From chatbot to checkout
The Qwen App launched as a public beta on November 17 and has already surpassed 100 million monthly active users within roughly two months of going live.
The app integrates with Taobao for real-time food orders, Fliggy for travel bookings, and Alipay for in-chat payments. Users can interact through voice or text, and the AI handles the workflow end-to-end.
There’s also an invite-only Task Assistant beta feature that pushes the concept further. This tool can handle complex multi-step tasks like processing documents or making phone calls.
Alibaba’s approach, which the industry calls “agentic AI,” focuses on autonomous task completion rather than conversational back-and-forth. The AI doesn’t just recommend a hotel. It books the hotel, selects your seat on the flight, and processes the payment.
The $53 billion bet
Alibaba has committed $53 billion to AI investment. Qwen3-Max-Thinking, the reasoning model powering parts of the assistant, has demonstrated superior benchmark results compared to Gemini 3 Pro, particularly in Chinese-language contexts.
Competitive landscape and the global ceiling
ByteDance’s Doubao represents the most direct competitive threat in China’s AI assistant market.

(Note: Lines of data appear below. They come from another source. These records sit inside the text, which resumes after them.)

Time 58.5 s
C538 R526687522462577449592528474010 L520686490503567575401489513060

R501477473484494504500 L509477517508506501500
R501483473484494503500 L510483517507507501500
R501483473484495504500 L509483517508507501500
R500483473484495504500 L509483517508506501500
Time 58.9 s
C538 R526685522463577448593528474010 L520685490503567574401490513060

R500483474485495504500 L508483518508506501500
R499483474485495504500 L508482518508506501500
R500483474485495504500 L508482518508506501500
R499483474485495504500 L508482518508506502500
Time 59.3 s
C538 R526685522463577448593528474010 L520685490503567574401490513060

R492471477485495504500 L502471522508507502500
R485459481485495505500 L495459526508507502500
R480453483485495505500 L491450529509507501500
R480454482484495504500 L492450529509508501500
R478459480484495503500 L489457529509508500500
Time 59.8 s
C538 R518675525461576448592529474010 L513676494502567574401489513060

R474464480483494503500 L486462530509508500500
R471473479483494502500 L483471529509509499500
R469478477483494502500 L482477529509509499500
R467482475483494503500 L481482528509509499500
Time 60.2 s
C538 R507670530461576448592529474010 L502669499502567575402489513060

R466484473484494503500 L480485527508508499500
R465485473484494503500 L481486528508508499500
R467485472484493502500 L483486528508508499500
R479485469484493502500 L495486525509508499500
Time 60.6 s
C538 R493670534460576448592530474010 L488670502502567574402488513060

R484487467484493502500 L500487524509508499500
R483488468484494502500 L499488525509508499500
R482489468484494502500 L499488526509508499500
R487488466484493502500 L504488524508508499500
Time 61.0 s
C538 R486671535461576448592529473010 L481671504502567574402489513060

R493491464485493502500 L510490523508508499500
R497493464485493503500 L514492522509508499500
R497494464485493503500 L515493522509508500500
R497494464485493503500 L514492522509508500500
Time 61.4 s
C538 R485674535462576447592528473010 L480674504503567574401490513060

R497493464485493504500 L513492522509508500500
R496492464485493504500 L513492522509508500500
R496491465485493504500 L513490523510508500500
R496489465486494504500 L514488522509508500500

What separates Qwen from the pack is the depth of its commerce integration and a low-fee structure for transactions processed through Qwen.
The Qwen App’s scope remains confined within China’s regulatory environment, which limits its global scalability. Operating exclusively within China means Alibaba doesn’t have to navigate the patchwork of data privacy laws across the EU, US, and other jurisdictions.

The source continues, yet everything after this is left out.